NHF’S First SOS Summit
NHF’s inaugural State of the Science Research Summit in September 2021 was organized by Donna M. DiMichele, MD, the former deputy director of the Division of Blood Diseases and Resources at NHLBI, who also spearheaded the 2018 meeting.
DiMichele used the same blueprint for the 2021 meeting, says NHF President and CEO Leonard A. Valentino, MD, which included working groups meeting for months prior to the summit to develop recommendations.

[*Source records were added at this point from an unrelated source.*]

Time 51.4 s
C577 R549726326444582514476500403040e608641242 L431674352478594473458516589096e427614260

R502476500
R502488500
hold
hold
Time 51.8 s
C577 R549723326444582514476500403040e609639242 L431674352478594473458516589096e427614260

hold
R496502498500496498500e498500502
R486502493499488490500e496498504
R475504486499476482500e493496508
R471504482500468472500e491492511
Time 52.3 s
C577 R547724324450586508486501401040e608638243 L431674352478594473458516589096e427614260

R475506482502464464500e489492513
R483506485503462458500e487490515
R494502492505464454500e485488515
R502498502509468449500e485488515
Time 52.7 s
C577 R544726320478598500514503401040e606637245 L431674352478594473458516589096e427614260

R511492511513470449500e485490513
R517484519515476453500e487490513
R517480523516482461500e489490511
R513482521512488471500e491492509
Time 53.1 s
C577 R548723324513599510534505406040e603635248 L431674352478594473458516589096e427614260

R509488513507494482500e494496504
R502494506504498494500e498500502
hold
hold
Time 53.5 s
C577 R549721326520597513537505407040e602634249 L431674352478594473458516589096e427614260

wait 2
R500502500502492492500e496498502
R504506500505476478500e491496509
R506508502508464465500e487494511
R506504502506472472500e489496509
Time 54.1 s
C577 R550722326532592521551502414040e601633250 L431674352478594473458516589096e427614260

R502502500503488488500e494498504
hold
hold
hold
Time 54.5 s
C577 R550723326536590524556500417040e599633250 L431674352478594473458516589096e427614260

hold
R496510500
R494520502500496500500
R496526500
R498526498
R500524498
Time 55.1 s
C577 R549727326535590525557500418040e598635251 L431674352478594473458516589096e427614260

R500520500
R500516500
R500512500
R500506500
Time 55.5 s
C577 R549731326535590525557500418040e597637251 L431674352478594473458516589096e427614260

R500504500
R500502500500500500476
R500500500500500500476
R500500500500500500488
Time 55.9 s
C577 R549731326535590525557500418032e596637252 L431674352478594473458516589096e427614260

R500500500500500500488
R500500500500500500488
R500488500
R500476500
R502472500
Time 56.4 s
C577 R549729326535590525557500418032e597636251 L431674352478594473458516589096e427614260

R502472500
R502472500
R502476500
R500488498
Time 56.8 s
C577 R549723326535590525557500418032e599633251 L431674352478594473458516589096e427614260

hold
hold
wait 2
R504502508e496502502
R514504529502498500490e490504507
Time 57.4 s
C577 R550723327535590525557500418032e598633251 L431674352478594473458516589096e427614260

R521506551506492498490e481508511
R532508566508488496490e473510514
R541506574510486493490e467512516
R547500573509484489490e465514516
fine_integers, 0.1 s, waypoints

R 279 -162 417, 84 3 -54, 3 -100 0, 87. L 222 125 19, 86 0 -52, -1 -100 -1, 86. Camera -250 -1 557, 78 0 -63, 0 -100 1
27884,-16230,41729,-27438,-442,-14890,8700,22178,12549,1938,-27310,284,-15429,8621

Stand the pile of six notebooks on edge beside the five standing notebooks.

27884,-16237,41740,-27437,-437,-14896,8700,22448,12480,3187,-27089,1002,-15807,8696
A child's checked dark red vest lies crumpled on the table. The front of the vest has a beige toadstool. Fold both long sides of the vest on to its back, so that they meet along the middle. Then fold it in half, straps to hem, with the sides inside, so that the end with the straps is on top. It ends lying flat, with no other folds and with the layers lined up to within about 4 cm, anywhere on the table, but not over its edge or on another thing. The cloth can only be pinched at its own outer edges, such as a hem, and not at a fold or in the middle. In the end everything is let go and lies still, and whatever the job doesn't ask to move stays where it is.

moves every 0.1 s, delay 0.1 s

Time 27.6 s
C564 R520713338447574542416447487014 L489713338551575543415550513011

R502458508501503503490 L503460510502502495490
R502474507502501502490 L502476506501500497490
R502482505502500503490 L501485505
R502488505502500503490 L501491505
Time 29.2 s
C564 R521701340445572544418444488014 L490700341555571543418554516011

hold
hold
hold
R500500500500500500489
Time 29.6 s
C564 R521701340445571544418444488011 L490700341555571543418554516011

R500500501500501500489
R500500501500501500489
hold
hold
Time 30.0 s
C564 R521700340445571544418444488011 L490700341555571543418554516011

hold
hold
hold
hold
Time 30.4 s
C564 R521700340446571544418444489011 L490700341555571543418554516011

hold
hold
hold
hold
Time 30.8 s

Topics included research priorities for hemophilia A and B and other ultra-rare inherited bleeding disorders, which group leaders highlighted during the meeting. The participants also presented recommendations for research priorities for diversity, equity and inclusion in health services research, and implementation science around the health of women, girls and those with the potential to menstruate. For more information, visit hemophilia.org/summit.
Key Recommendations From the NIH Summit
The NIH’S State of the Science meeting on inhibitors yielded a rich array of recommendations in four areas:
- Develop scientific priorities for clinical trials on integrating nonintravenous, nonfactor therapeutics, including gene therapy, into the standard of care for people with hemophilia A and inhibitors.
- Identify scientific priorities for 21st‐century data science and biospecimen collection that could be used for observational studies.
- Determine the scientific priorities for understanding FVIII immunogenicity and the immunology of the person’s response and FVIII tolerance.
- Create prospective pregnancy/birth cohorts to study FVIII immunogenicity, inhibitor development, and eradication.